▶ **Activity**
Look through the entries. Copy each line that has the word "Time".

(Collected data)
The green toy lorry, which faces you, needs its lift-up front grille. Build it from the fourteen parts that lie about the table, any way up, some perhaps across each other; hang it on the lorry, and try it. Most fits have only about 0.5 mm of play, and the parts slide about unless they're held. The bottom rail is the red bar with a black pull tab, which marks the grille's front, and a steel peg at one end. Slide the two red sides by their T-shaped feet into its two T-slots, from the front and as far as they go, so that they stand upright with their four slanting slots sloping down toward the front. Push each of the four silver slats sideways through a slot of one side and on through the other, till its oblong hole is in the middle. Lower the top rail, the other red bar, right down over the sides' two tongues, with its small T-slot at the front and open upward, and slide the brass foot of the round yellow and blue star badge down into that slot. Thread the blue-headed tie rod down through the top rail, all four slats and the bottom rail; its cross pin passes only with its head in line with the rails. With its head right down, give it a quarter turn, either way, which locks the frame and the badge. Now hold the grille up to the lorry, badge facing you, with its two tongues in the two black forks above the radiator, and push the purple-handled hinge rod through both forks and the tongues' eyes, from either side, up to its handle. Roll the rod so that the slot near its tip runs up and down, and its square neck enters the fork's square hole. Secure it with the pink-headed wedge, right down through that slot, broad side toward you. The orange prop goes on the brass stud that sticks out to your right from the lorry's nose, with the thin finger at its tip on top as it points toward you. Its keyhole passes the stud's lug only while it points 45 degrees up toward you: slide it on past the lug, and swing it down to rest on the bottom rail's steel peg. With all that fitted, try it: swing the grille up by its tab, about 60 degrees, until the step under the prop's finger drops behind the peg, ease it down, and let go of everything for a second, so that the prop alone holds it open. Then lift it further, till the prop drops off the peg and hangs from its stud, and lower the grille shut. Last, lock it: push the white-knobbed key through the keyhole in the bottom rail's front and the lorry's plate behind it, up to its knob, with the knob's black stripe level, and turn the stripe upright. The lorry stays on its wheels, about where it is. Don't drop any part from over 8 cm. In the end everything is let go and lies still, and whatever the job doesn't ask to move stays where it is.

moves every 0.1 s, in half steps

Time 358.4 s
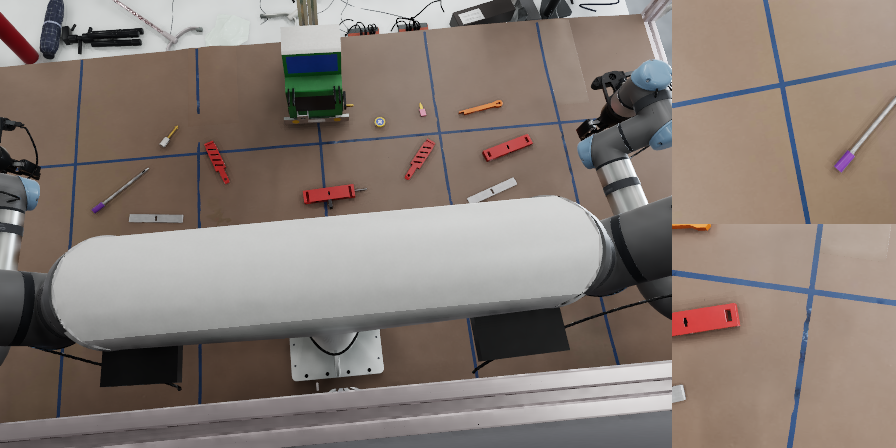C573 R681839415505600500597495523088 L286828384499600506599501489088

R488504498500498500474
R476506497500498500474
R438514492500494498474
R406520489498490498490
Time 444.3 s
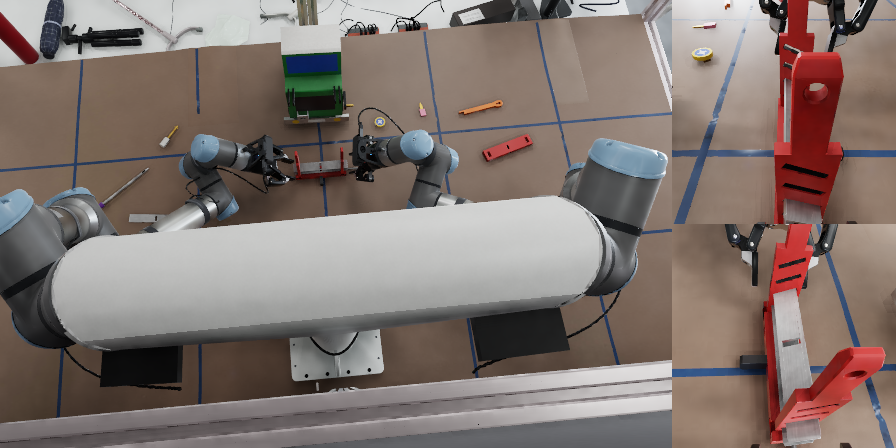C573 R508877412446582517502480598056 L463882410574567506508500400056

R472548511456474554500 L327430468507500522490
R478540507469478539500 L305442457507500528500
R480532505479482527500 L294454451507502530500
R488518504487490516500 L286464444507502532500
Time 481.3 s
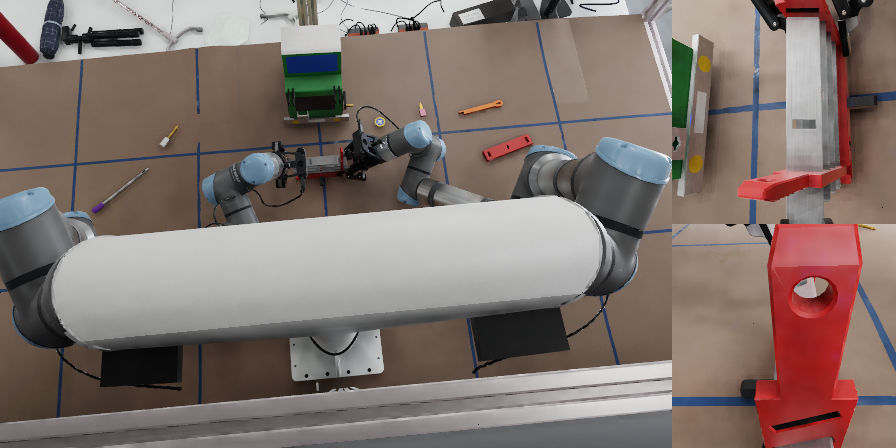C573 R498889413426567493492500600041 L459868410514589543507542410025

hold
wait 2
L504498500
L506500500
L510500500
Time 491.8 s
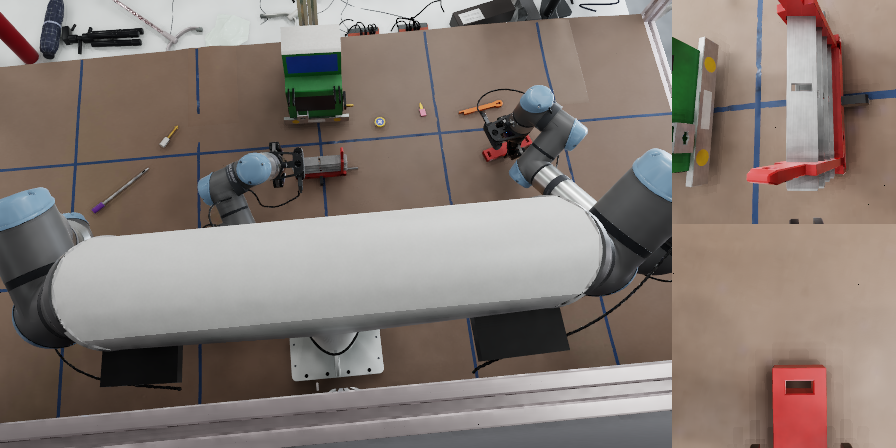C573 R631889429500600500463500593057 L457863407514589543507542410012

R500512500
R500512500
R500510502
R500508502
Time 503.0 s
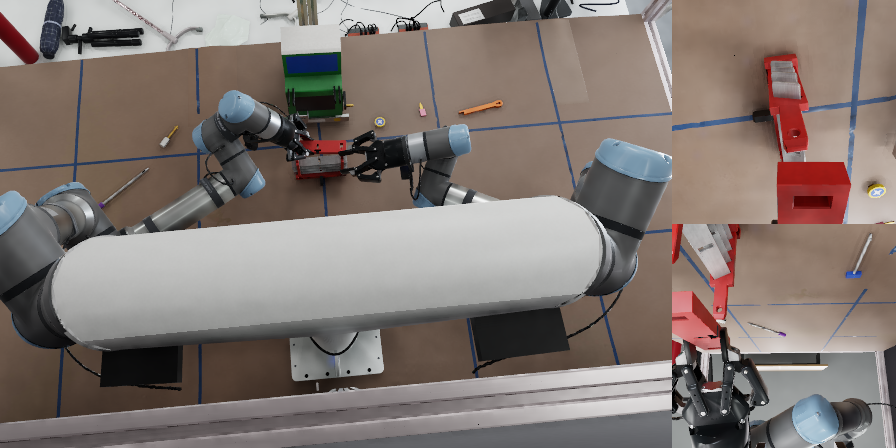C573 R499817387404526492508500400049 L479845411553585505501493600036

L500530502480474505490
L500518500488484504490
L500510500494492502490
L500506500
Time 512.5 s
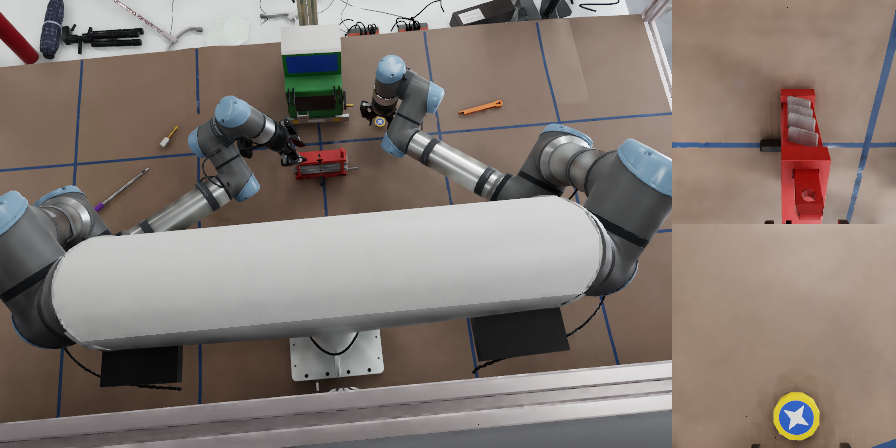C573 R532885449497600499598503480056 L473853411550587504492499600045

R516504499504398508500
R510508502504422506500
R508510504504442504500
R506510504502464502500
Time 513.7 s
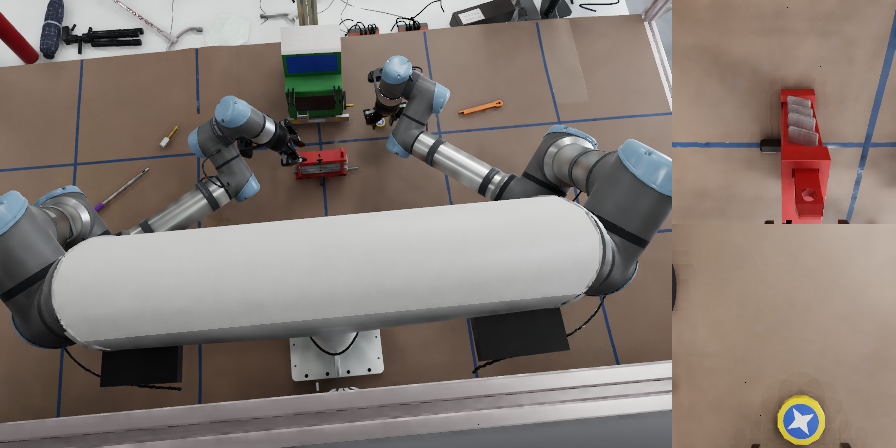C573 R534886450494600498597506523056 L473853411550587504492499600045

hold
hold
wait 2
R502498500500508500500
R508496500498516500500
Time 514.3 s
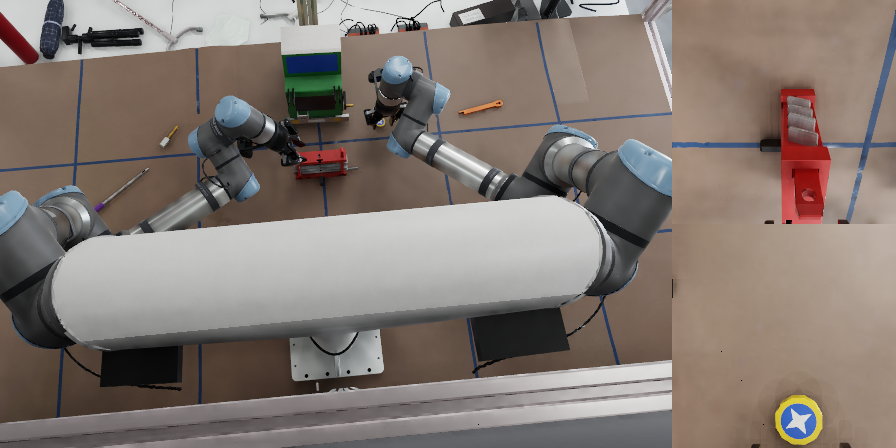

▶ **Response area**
Time 358.4 s
Time 444.3 s
Time 481.3 s
Time 491.8 s
Time 503.0 s
Time 512.5 s
Time 513.7 s
Time 514.3 s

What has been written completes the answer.